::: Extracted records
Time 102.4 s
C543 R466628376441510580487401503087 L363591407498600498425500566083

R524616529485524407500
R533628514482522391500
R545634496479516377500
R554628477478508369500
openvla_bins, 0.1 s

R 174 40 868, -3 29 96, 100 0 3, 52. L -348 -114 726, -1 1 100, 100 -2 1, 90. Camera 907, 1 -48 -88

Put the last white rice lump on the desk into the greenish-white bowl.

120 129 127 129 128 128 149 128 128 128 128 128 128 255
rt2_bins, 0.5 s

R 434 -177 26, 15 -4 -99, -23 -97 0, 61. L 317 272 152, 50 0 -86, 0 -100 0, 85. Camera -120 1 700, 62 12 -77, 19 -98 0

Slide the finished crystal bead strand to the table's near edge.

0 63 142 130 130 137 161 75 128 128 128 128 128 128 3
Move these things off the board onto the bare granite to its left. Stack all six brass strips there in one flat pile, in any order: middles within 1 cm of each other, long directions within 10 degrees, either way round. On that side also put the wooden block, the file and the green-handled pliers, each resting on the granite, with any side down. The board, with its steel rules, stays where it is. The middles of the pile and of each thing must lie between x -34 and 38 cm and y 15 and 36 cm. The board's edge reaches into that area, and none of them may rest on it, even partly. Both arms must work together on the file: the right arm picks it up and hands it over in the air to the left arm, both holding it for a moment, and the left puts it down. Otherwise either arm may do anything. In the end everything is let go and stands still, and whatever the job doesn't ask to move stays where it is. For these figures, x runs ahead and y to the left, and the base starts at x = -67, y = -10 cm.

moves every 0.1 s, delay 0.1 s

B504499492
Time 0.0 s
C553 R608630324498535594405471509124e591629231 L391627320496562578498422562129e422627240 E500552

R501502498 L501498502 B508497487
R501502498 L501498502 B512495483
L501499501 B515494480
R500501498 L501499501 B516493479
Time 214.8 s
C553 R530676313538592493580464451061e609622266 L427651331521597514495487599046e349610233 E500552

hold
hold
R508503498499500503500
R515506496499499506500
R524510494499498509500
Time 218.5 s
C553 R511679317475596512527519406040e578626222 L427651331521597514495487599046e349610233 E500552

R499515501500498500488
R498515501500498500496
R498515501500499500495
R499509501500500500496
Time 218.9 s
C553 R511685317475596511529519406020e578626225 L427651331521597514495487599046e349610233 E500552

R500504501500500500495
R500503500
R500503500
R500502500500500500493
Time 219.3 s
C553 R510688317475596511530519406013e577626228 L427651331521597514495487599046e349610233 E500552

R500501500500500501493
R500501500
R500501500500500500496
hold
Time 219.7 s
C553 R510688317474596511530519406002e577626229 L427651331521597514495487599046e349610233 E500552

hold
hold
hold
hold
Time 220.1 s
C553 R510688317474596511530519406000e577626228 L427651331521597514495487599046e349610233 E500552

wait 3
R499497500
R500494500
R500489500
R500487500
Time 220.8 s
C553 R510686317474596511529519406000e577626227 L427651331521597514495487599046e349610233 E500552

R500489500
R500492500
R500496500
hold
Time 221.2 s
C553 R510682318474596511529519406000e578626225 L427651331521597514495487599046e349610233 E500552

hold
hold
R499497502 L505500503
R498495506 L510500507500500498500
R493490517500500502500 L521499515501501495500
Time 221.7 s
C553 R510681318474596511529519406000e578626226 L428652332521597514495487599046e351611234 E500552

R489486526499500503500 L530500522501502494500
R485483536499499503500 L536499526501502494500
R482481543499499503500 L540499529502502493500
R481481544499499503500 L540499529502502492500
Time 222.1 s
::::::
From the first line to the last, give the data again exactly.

Time 102.4 s
C543 R466628376441510580487401503087 L363591407498600498425500566083

R524616529485524407500
R533628514482522391500
R545634496479516377500
R554628477478508369500
openvla_bins, 0.1 s

R 174 40 868, -3 29 96, 100 0 3, 52. L -348 -114 726, -1 1 100, 100 -2 1, 90. Camera 907, 1 -48 -88

Put the last white rice lump on the desk into the greenish-white bowl.

120 129 127 129 128 128 149 128 128 128 128 128 128 255
rt2_bins, 0.5 s

R 434 -177 26, 15 -4 -99, -23 -97 0, 61. L 317 272 152, 50 0 -86, 0 -100 0, 85. Camera -120 1 700, 62 12 -77, 19 -98 0

Slide the finished crystal bead strand to the table's near edge.

0 63 142 130 130 137 161 75 128 128 128 128 128 128 3
Move these things off the board onto the bare granite to its left. Stack all six brass strips there in one flat pile, in any order: middles within 1 cm of each other, long directions within 10 degrees, either way round. On that side also put the wooden block, the file and the green-handled pliers, each resting on the granite, with any side down. The board, with its steel rules, stays where it is. The middles of the pile and of each thing must lie between x -34 and 38 cm and y 15 and 36 cm. The board's edge reaches into that area, and none of them may rest on it, even partly. Both arms must work together on the file: the right arm picks it up and hands it over in the air to the left arm, both holding it for a moment, and the left puts it down. Otherwise either arm may do anything. In the end everything is let go and stands still, and whatever the job doesn't ask to move stays where it is. For these figures, x runs ahead and y to the left, and the base starts at x = -67, y = -10 cm.

moves every 0.1 s, delay 0.1 s

B504499492
Time 0.0 s
C553 R608630324498535594405471509124e591629231 L391627320496562578498422562129e422627240 E500552

R501502498 L501498502 B508497487
R501502498 L501498502 B512495483
L501499501 B515494480
R500501498 L501499501 B516493479
Time 214.8 s
C553 R530676313538592493580464451061e609622266 L427651331521597514495487599046e349610233 E500552

hold
hold
R508503498499500503500
R515506496499499506500
R524510494499498509500
Time 218.5 s
C553 R511679317475596512527519406040e578626222 L427651331521597514495487599046e349610233 E500552

R499515501500498500488
R498515501500498500496
R498515501500499500495
R499509501500500500496
Time 218.9 s
C553 R511685317475596511529519406020e578626225 L427651331521597514495487599046e349610233 E500552

R500504501500500500495
R500503500
R500503500
R500502500500500500493
Time 219.3 s
C553 R510688317475596511530519406013e577626228 L427651331521597514495487599046e349610233 E500552

R500501500500500501493
R500501500
R500501500500500500496
hold
Time 219.7 s
C553 R510688317474596511530519406002e577626229 L427651331521597514495487599046e349610233 E500552

hold
hold
hold
hold
Time 220.1 s
C553 R510688317474596511530519406000e577626228 L427651331521597514495487599046e349610233 E500552

wait 3
R499497500
R500494500
R500489500
R500487500
Time 220.8 s
C553 R510686317474596511529519406000e577626227 L427651331521597514495487599046e349610233 E500552

R500489500
R500492500
R500496500
hold
Time 221.2 s
C553 R510682318474596511529519406000e578626225 L427651331521597514495487599046e349610233 E500552

hold
hold
R499497502 L505500503
R498495506 L510500507500500498500
R493490517500500502500 L521499515501501495500
Time 221.7 s
C553 R510681318474596511529519406000e578626226 L428652332521597514495487599046e351611234 E500552

R489486526499500503500 L530500522501502494500
R485483536499499503500 L536499526501502494500
R482481543499499503500 L540499529502502493500
R481481544499499503500 L540499529502502492500
Time 222.1 s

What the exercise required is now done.